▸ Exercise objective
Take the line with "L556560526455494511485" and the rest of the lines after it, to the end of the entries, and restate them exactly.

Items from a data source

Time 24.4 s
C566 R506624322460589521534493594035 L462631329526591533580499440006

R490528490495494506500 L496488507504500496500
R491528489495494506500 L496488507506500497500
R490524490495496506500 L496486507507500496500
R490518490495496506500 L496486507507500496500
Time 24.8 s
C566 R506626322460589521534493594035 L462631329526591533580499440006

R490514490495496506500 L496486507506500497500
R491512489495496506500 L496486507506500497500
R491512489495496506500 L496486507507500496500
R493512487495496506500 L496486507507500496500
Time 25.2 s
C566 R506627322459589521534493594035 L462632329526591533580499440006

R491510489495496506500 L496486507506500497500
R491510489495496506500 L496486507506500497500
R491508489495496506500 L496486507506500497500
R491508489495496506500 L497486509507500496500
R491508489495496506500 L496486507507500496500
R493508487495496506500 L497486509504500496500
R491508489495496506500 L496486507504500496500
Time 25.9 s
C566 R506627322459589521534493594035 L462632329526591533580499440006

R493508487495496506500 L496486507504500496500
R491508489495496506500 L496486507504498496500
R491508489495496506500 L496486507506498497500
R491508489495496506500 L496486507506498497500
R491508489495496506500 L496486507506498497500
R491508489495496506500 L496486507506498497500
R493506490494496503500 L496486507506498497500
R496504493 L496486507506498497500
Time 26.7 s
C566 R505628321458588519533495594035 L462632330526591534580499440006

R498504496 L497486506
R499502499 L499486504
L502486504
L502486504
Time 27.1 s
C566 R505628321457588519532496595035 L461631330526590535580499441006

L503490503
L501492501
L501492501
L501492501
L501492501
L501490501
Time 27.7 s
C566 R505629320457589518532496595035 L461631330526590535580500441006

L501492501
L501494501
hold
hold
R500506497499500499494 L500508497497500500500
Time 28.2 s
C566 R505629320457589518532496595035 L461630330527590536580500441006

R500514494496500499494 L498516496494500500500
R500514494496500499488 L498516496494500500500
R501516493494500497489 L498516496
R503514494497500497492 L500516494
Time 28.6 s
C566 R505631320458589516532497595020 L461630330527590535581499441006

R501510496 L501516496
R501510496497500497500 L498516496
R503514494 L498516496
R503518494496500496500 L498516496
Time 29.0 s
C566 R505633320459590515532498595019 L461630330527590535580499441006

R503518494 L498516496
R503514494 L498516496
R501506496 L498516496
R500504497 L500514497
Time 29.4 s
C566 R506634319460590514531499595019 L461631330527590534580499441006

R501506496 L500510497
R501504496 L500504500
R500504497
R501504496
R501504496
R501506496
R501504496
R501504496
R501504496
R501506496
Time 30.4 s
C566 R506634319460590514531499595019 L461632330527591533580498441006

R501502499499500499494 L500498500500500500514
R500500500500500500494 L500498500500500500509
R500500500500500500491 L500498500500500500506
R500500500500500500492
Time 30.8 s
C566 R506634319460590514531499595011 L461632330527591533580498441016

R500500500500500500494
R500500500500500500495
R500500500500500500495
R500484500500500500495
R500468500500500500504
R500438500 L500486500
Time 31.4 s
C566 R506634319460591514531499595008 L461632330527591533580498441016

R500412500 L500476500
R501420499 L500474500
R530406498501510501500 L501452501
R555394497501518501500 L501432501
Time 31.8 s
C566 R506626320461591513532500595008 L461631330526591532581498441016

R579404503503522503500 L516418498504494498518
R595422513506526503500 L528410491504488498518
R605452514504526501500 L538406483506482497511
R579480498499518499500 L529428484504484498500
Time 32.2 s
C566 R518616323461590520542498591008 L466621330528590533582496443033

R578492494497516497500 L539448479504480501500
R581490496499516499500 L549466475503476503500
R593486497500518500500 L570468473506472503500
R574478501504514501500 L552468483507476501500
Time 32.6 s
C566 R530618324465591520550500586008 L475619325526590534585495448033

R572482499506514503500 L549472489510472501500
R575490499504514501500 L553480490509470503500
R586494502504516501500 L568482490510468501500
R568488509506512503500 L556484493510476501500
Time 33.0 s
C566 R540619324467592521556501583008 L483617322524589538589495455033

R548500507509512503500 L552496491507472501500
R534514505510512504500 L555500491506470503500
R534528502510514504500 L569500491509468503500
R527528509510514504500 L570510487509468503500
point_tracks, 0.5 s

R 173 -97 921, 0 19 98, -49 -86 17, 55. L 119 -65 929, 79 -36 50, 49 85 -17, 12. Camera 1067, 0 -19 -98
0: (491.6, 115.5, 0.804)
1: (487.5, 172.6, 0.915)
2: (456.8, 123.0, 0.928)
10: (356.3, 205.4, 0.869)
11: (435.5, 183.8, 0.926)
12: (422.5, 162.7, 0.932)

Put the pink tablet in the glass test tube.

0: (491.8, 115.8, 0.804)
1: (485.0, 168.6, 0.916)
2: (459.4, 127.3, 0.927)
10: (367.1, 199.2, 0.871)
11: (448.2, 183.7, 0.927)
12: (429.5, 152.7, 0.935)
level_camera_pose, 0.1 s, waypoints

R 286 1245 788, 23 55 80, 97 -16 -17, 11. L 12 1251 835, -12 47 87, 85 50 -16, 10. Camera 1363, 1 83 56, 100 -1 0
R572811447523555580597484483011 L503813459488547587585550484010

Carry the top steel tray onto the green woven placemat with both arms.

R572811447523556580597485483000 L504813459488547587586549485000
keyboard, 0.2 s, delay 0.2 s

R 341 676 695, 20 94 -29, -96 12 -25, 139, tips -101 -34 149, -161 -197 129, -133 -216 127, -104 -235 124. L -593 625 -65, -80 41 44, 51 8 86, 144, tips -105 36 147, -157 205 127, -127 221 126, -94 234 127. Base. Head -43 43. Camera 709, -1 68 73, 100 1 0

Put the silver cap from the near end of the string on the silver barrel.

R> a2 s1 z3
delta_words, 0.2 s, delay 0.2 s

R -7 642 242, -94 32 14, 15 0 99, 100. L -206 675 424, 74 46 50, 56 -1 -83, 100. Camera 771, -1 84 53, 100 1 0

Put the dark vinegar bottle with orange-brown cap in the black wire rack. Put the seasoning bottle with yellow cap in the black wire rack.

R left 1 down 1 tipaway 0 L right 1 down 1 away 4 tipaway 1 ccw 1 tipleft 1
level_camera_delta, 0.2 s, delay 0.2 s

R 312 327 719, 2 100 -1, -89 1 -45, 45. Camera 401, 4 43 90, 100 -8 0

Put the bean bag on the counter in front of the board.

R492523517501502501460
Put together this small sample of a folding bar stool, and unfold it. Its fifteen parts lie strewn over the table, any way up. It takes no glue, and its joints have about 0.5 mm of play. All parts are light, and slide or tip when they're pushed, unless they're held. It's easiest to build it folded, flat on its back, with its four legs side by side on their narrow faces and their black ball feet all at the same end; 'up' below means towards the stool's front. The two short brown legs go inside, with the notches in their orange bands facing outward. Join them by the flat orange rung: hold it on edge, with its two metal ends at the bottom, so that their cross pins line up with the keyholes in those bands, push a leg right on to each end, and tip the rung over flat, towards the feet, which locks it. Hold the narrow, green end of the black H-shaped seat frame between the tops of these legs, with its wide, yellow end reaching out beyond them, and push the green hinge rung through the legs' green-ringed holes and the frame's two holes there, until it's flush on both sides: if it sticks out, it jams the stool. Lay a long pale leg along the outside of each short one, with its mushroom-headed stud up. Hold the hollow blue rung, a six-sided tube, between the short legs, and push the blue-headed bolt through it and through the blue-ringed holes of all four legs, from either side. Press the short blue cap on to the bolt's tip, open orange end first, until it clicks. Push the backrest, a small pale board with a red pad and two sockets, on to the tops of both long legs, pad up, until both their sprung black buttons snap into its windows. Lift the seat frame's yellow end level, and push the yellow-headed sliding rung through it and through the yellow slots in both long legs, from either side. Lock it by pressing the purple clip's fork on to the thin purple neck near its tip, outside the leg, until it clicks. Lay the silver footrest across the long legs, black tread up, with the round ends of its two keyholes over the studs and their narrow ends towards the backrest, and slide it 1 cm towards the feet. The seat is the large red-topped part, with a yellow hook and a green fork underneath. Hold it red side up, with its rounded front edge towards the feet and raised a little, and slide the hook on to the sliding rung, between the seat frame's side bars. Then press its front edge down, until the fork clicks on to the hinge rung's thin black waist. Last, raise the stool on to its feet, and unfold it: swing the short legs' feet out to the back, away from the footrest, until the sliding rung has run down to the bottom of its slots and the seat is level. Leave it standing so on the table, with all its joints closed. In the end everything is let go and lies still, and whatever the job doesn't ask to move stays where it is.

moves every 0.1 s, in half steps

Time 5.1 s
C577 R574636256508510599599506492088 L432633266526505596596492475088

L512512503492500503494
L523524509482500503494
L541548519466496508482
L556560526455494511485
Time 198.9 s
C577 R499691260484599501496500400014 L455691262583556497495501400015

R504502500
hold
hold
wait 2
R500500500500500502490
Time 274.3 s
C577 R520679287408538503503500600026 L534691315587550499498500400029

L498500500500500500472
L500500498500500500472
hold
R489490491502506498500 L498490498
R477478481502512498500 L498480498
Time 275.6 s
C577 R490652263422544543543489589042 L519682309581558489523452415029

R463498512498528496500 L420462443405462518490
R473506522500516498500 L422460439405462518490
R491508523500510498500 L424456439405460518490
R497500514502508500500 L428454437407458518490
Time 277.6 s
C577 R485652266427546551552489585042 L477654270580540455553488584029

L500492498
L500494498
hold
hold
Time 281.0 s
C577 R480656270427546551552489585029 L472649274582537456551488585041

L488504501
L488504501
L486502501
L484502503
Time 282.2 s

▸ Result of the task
L556560526455494511485
Time 198.9 s
C577 R499691260484599501496500400014 L455691262583556497495501400015

R504502500
hold
hold
wait 2
R500500500500500502490
Time 274.3 s
C577 R520679287408538503503500600026 L534691315587550499498500400029

L498500500500500500472
L500500498500500500472
hold
R489490491502506498500 L498490498
R477478481502512498500 L498480498
Time 275.6 s
C577 R490652263422544543543489589042 L519682309581558489523452415029

R463498512498528496500 L420462443405462518490
R473506522500516498500 L422460439405462518490
R491508523500510498500 L424456439405460518490
R497500514502508500500 L428454437407458518490
Time 277.6 s
C577 R485652266427546551552489585042 L477654270580540455553488584029

L500492498
L500494498
hold
hold
Time 281.0 s
C577 R480656270427546551552489585029 L472649274582537456551488585041

L488504501
L488504501
L486502501
L484502503
Time 282.2 s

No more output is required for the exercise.